Alleged mistreatment while in detention:
Lieutenant Colonel Barry Wingard and Fayiz Mohammed Ahmed, pertaining to the harsh treatment and enhanced interrogation techniques that Fayiz was continually subjected to. The abuse included sleep deprivation, physical abuse, being placed in stress position, sexual humiliation, and the use of extreme temperature, loud music and dogs.

Ask about the alleged mistreatment his mother who has not seen her son for 10 years his mother said:

“What do I feel? You know a mother’s heart. I cry all the time and I never sleep at night.”

In November 2011 Wingard expressed as well outrage over a propaganda video that the DOD had published.

“My first thought was that there is no way the United States government sank so low as to show my client to the world, caged like a circus animal.”

Speaking while on a hunger strike in protest against his indefinite detention, Faiz said:

“Respect us or kill us. It is your choice. The US must take off its mask and kill us.”



Habeas Corpus:
In a recently conducted interview with TPMmuckraker, Mr. David Cynamon—a lawyer for four Kuwaiti Gitmo detainees who are bringing habeas corpus claims against the government.

“The Department of Justice has been doing everything in its power to delay and obstruct these cases,” said Cynamon.

Cynamon’s clients were picked up in the AfghanistanPakistan region in the period after the 2001 U.S invasion of Afghanistan.

“They’re not doing anything to move the case along, and doing everything to avoid it.”

Asked whether he had observed a shift of any kind in the government’s approach since the Obama administration came into office, Cynamon flatly replied: None whatsoever.

In even more Habeas Corpus news, a Federal Judge in Washington is on a tear against alleged bad lawyering by the Justice Department.

In a stinging order issued today, Judge Colleen Kollar-Kotelly refused to reconsider an earlier and similarly scathing order requiring the Justice Department to replace the government’s attorney responding to challenges several Kuwaiti men have brought to their imprisonment at Guantanamo Bay.
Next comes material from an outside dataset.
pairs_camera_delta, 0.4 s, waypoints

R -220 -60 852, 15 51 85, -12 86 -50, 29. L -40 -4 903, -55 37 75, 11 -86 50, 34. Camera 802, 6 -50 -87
How mad was the judge? Her salvo Monday uses the words “shockingly revisionist,” “flippant” and “disingenuous” to describe the government’s handling of the litigation.

“The responsibility lies with the higher ups in the Justice Department who have been pursuing a very aggressive and very successful strategy of delay for months” – attorney Matthew Maclean said.
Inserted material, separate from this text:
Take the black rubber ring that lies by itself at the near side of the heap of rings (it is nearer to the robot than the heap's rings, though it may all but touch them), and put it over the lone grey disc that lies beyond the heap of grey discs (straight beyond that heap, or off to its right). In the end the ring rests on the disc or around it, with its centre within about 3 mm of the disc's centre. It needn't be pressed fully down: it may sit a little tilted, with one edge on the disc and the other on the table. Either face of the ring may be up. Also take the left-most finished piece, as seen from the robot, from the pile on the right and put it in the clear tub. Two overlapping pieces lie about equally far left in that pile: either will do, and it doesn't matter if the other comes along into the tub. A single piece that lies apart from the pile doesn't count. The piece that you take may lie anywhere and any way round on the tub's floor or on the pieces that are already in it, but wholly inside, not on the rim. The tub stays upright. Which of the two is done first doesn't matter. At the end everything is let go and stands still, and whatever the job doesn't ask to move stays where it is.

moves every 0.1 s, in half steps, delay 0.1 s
“The Supreme Court said in June of last year we were entitled to prompt habeas corpus review. … Last month, … for the first time in seven years, (the prisoners) were allowed to see the accusations against them.”



Joint Review Task Force:
On January 21, 2009, the day he was inaugurated, United States President Barack Obama issued three Executive orders related to the detention of individuals in Guantanamo. That new review system was composed of officials from six departments, where the OARDEC reviews were conducted entirely by the Department of Defense.
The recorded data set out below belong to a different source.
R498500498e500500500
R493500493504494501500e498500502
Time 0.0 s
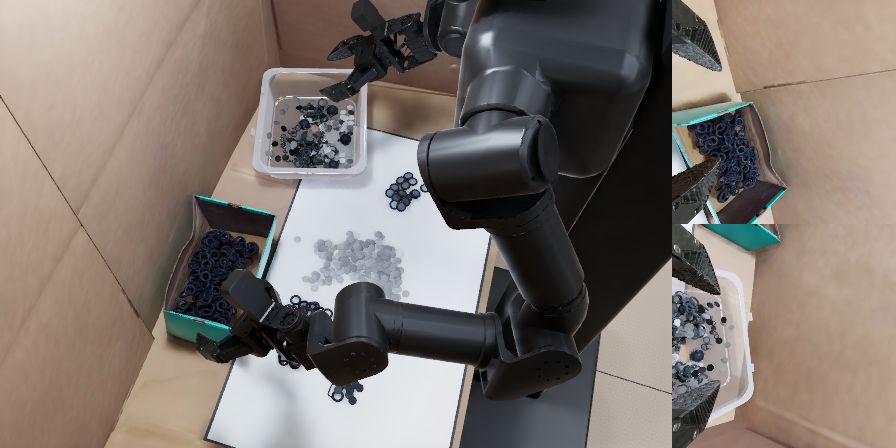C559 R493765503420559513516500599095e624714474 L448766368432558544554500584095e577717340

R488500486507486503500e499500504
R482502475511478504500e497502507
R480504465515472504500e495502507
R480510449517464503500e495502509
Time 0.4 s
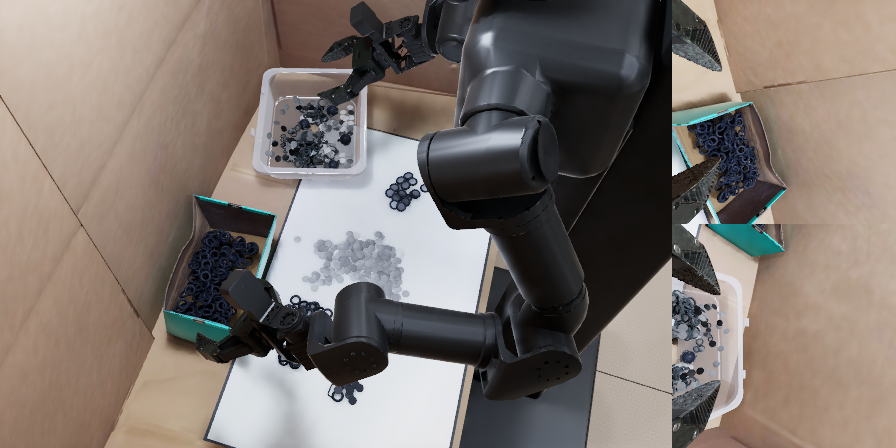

When it reported back, a year later, the Joint Review Task Force classified some individuals as too dangerous to be transferred from Guantanamo, even though there was no evidence to justify laying charges against them.

On April 9, 2013, that document was made public after a Freedom of Information Act request. Faiz Mohammed Ahmed Al Kandari was one of the 71 individuals deemed too innocent to charge, but too dangerous to release. Obama said those deemed too innocent to charge, but too dangerous to release would start to receive reviews from a Periodic Review Board.



Periodic Review Board:
The first review wasn’t convened until November 20, 2013. The review was convened on June 12, 2014. Its recommendation that he should be released was made public on July 14, 2014.



Renewed repatriation negotiations:
In July 2013, Cynammon said the Obama administration was renewing repatriation negotiations after “years of radio silence”.

In May 2015, Sheikh Mohammad Al-Khaled Al-Hamad Al-Sabah, Kuwaiti Minister of Interior, and Deputy Prime Minister traveled to Washington DC to renew Kuwait‘s interest in release.